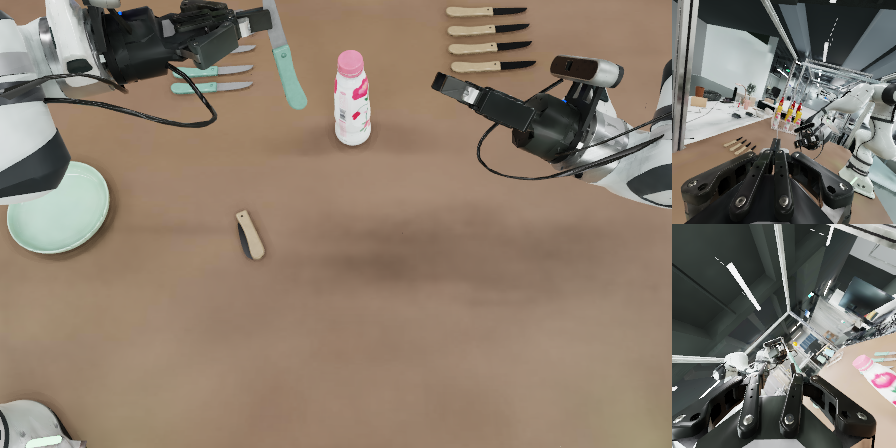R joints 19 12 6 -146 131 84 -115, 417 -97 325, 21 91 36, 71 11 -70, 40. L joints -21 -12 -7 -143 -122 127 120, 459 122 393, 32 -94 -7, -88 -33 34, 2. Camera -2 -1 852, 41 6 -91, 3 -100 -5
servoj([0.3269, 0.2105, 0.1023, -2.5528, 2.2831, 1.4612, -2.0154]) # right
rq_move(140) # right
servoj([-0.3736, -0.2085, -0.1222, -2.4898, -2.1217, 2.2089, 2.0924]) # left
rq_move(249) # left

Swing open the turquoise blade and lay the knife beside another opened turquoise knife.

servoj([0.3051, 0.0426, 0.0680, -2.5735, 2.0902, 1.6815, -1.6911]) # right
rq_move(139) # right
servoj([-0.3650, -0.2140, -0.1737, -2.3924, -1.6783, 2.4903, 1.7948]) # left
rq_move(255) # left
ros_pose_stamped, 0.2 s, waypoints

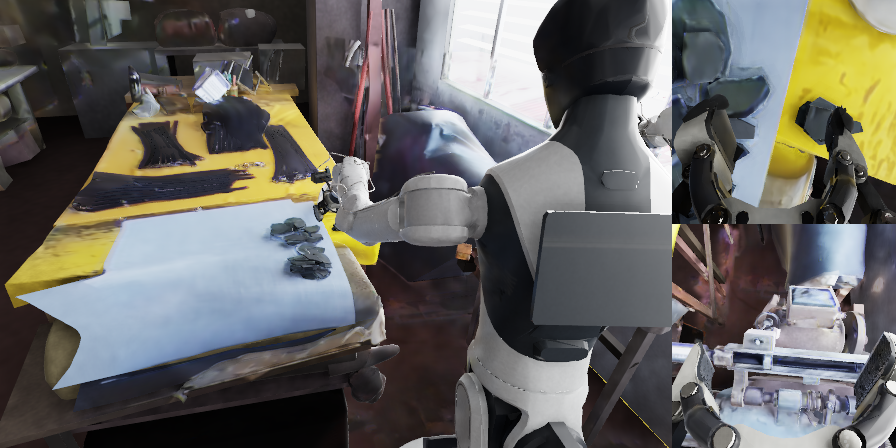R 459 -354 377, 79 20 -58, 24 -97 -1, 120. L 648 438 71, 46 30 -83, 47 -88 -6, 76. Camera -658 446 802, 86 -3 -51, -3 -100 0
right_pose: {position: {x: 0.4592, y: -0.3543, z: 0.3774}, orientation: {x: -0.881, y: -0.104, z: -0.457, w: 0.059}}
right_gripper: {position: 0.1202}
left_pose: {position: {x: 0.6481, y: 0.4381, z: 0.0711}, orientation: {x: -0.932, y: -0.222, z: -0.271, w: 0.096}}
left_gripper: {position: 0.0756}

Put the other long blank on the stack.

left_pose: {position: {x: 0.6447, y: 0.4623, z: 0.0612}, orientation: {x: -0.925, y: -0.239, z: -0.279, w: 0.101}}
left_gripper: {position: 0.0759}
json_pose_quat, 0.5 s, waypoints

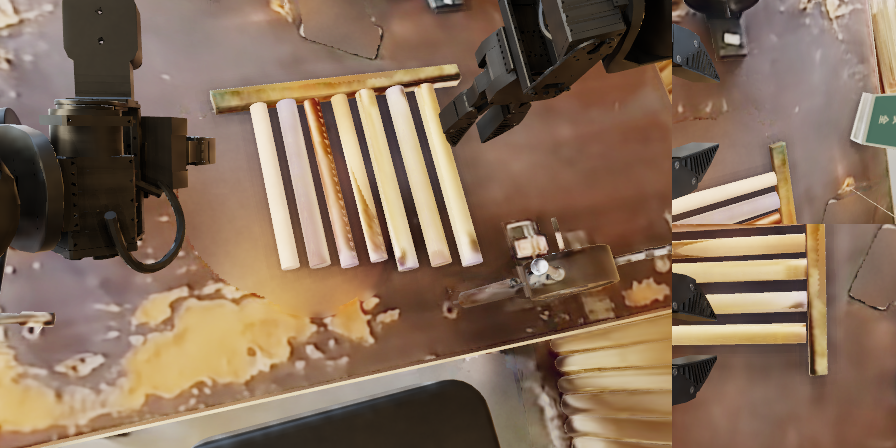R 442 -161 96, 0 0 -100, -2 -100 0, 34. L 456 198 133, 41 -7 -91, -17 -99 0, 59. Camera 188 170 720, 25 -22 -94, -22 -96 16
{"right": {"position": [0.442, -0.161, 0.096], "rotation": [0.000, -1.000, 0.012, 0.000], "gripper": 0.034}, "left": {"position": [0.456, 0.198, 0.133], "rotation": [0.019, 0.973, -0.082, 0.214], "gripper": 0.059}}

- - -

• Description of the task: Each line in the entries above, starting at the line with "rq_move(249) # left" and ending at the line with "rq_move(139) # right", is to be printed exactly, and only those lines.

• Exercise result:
rq_move(249) # left

Swing open the turquoise blade and lay the knife beside another opened turquoise knife.

servoj([0.3051, 0.0426, 0.0680, -2.5735, 2.0902, 1.6815, -1.6911]) # right
rq_move(139) # right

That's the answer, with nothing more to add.